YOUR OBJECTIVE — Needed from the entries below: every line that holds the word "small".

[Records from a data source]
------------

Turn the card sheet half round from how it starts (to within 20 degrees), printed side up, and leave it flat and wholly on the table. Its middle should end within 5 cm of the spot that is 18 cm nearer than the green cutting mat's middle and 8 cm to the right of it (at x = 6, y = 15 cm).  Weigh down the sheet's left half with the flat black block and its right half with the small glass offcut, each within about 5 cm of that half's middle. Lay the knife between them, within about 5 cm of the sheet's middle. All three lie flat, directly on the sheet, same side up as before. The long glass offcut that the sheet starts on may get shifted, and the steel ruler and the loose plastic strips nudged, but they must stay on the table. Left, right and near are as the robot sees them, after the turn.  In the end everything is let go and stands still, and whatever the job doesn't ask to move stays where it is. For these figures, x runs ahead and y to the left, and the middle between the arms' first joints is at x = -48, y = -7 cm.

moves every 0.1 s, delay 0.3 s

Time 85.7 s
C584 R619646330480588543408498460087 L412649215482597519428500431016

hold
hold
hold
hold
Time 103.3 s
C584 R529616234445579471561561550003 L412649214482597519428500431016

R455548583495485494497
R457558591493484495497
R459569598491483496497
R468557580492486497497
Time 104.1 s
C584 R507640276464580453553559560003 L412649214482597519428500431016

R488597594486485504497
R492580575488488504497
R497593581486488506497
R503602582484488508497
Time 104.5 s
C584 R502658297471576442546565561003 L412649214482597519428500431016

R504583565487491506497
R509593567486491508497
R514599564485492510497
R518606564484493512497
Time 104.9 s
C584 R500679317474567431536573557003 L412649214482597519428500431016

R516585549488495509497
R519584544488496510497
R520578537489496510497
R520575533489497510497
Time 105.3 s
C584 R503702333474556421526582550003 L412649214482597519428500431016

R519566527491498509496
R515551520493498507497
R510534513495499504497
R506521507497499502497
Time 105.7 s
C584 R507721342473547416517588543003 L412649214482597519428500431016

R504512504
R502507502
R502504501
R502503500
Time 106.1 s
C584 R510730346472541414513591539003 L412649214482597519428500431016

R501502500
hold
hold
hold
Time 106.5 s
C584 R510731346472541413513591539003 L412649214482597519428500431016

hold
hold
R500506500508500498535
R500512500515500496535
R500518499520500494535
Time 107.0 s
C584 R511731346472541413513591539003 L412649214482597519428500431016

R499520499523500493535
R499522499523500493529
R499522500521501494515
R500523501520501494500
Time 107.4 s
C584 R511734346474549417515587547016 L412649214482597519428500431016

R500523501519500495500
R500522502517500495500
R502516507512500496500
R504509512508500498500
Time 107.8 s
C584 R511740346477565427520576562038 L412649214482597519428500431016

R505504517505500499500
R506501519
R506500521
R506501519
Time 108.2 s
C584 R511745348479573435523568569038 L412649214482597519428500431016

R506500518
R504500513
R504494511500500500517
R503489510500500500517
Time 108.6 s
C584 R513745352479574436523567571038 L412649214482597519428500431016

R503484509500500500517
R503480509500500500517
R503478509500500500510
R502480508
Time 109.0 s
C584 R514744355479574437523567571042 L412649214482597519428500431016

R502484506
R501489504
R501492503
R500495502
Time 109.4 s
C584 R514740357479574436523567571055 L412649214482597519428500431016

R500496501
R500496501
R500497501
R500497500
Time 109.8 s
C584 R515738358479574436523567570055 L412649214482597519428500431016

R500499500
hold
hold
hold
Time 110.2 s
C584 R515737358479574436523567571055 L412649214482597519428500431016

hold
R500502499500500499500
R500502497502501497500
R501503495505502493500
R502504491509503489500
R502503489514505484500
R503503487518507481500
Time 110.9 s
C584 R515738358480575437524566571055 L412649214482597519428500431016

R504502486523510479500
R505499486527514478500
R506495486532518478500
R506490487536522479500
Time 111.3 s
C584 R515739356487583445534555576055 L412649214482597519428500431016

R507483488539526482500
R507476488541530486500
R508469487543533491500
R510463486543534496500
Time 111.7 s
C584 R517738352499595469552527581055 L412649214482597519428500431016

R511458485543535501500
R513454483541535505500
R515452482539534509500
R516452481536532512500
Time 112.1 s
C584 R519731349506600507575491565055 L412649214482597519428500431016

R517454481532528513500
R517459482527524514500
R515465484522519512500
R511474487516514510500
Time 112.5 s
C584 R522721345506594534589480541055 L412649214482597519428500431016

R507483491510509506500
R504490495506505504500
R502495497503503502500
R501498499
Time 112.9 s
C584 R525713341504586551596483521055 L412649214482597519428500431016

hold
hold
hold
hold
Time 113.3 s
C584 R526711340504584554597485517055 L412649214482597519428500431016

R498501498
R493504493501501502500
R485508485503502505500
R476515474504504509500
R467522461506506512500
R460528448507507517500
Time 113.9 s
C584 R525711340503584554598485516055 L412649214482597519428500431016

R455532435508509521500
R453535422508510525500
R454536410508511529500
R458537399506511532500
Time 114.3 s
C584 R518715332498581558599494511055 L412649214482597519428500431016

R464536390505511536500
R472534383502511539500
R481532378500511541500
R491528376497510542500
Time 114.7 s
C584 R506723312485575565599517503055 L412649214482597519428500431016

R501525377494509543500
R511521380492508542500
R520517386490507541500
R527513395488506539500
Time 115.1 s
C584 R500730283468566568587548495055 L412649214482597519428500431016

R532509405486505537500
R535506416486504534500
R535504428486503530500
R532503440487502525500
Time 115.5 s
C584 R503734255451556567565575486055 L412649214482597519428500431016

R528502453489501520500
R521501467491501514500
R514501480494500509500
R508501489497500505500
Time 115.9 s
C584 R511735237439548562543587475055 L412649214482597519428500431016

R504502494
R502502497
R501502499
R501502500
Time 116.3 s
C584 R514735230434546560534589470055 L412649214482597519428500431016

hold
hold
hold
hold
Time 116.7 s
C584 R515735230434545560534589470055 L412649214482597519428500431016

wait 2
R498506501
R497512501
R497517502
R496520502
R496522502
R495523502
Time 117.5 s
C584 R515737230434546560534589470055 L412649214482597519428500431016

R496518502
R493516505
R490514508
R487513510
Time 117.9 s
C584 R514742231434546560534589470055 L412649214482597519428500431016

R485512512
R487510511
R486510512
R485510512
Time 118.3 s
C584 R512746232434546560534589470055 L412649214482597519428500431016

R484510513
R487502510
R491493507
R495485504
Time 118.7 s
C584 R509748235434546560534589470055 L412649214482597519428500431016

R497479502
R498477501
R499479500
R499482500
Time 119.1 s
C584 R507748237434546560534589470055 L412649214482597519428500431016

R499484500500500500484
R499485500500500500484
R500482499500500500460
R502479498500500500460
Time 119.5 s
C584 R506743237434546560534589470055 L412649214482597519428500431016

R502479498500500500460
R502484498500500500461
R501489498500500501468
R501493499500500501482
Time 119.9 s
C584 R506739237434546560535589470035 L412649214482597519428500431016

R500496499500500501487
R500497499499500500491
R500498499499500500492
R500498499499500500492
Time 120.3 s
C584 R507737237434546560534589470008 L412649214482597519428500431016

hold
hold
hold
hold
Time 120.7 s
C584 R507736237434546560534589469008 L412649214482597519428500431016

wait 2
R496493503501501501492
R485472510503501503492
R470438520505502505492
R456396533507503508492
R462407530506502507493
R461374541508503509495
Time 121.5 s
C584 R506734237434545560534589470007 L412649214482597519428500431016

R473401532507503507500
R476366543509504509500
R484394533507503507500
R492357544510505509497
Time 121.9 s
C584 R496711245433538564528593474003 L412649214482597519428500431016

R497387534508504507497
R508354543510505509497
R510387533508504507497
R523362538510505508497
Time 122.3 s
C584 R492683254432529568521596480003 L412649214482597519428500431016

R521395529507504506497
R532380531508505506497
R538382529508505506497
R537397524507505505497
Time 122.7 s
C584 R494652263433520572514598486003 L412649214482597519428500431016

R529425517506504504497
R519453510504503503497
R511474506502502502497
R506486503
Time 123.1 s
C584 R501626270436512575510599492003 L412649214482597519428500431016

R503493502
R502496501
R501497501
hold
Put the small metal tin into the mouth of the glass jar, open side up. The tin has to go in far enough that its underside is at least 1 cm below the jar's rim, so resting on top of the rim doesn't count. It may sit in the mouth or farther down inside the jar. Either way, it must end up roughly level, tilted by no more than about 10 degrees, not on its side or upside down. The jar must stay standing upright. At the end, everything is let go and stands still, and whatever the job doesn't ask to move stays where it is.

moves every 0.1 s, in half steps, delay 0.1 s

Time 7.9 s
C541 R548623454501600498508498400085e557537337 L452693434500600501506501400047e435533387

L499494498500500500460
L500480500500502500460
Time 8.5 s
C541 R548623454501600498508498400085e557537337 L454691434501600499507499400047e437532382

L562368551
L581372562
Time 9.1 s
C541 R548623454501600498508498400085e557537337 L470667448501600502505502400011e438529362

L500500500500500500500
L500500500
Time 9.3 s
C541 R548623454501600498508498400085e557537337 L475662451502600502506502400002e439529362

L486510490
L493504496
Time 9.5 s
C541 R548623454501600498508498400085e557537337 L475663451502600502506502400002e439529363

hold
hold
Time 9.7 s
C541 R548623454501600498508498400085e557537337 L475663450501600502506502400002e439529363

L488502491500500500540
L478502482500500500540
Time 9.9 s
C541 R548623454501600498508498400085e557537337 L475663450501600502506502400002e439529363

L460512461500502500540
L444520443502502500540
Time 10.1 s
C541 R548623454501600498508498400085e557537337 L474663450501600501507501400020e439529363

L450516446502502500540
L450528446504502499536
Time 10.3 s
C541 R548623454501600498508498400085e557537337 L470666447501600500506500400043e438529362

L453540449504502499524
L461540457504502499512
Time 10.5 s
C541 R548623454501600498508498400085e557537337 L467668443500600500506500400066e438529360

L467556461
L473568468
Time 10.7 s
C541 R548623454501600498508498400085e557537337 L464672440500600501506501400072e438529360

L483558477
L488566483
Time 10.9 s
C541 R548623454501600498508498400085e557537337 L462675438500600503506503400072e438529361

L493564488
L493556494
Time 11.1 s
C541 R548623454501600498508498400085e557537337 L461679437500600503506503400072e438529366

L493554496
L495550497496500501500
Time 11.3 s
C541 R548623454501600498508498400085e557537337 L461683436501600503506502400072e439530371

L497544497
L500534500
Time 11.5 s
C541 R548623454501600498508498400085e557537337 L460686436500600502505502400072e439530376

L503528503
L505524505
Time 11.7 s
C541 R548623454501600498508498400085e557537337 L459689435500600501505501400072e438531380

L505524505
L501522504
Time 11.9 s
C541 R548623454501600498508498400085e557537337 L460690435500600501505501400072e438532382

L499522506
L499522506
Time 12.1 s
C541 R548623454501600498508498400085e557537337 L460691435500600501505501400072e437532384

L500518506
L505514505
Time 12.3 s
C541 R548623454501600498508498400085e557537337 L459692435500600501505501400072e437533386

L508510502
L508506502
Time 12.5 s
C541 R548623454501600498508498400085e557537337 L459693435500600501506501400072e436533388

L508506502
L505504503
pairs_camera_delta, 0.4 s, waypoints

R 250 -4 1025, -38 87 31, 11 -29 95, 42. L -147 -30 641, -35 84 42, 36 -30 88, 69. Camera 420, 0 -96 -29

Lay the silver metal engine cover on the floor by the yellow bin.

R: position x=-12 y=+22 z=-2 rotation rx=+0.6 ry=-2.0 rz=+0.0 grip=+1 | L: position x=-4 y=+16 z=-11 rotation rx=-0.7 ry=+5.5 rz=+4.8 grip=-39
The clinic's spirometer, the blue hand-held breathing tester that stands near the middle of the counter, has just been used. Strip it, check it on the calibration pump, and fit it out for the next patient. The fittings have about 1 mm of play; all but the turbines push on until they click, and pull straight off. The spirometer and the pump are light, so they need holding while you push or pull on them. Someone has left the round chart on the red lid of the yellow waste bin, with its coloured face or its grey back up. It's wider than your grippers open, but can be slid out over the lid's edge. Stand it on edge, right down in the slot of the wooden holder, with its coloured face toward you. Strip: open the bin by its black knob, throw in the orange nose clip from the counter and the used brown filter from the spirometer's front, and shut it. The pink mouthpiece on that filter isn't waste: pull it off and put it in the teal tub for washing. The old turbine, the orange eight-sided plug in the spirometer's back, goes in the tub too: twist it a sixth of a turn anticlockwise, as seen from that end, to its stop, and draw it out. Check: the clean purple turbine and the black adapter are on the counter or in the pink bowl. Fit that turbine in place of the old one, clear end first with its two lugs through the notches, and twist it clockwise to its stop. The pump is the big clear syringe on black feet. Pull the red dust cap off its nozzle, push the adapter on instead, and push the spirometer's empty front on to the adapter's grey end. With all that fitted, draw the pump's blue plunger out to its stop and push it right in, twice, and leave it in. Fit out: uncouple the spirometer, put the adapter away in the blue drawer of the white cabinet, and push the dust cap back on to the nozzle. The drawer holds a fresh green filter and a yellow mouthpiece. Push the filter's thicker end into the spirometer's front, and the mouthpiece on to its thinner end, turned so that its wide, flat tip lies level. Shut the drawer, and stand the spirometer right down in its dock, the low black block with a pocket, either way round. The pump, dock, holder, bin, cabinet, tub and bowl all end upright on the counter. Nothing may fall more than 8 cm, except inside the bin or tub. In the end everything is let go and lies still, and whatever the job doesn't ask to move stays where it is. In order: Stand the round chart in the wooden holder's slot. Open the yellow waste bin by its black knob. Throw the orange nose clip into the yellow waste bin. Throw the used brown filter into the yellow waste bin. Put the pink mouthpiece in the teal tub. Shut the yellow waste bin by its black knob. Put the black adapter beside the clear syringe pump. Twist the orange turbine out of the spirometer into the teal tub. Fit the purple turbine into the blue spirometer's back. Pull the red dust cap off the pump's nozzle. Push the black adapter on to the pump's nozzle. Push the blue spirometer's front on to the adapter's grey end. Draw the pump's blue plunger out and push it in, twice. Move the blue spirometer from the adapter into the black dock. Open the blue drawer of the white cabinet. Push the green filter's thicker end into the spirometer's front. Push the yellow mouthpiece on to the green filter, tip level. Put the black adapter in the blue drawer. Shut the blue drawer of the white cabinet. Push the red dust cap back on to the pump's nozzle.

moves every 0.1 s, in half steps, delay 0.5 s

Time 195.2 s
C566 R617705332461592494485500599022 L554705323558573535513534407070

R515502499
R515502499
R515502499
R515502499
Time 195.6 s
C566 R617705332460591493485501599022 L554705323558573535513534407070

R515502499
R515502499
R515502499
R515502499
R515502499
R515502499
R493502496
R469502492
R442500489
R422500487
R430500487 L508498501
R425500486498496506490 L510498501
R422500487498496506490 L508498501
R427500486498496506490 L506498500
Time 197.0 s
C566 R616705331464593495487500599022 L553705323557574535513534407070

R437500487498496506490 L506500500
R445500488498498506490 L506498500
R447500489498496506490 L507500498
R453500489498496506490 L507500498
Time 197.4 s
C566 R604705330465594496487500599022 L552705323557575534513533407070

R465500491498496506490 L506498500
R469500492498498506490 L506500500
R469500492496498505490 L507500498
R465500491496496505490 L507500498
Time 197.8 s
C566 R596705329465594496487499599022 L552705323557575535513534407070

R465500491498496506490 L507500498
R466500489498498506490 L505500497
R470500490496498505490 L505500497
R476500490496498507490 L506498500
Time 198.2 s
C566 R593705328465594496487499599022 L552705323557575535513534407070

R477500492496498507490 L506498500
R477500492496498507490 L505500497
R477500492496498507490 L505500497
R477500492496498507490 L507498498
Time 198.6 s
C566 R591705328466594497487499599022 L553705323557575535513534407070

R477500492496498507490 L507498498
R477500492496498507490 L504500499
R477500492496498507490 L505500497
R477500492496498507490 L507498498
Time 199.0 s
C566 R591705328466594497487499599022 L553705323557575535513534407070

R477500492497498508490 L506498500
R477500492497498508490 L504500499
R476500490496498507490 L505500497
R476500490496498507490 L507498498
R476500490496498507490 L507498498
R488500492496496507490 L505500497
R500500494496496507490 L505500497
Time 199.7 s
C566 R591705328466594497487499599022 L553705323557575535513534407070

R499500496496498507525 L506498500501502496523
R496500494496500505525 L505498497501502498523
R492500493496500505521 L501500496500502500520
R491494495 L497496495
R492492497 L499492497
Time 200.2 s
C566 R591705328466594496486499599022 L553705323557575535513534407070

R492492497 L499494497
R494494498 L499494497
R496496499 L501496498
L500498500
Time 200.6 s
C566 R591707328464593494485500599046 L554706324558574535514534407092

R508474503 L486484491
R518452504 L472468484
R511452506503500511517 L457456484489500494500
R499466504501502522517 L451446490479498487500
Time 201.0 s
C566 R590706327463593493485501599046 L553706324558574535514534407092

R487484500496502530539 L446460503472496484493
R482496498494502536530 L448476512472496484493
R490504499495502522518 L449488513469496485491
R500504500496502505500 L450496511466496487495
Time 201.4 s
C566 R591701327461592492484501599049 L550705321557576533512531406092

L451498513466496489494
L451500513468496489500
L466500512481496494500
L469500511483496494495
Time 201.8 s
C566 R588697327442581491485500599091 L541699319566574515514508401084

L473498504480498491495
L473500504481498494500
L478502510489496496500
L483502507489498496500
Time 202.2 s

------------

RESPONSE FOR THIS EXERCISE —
Turn the card sheet half round from how it starts (to within 20 degrees), printed side up, and leave it flat and wholly on the table. Its middle should end within 5 cm of the spot that is 18 cm nearer than the green cutting mat's middle and 8 cm to the right of it (at x = 6, y = 15 cm).  Weigh down the sheet's left half with the flat black block and its right half with the small glass offcut, each within about 5 cm of that half's middle. Lay the knife between them, within about 5 cm of the sheet's middle. All three lie flat, directly on the sheet, same side up as before. The long glass offcut that the sheet starts on may get shifted, and the steel ruler and the loose plastic strips nudged, but they must stay on the table. Left, right and near are as the robot sees them, after the turn.  In the end everything is let go and stands still, and whatever the job doesn't ask to move stays where it is. For these figures, x runs ahead and y to the left, and the middle between the arms' first joints is at x = -48, y = -7 cm.
Put the small metal tin into the mouth of the glass jar, open side up. The tin has to go in far enough that its underside is at least 1 cm below the jar's rim, so resting on top of the rim doesn't count. It may sit in the mouth or farther down inside the jar. Either way, it must end up roughly level, tilted by no more than about 10 degrees, not on its side or upside down. The jar must stay standing upright. At the end, everything is let go and stands still, and whatever the job doesn't ask to move stays where it is.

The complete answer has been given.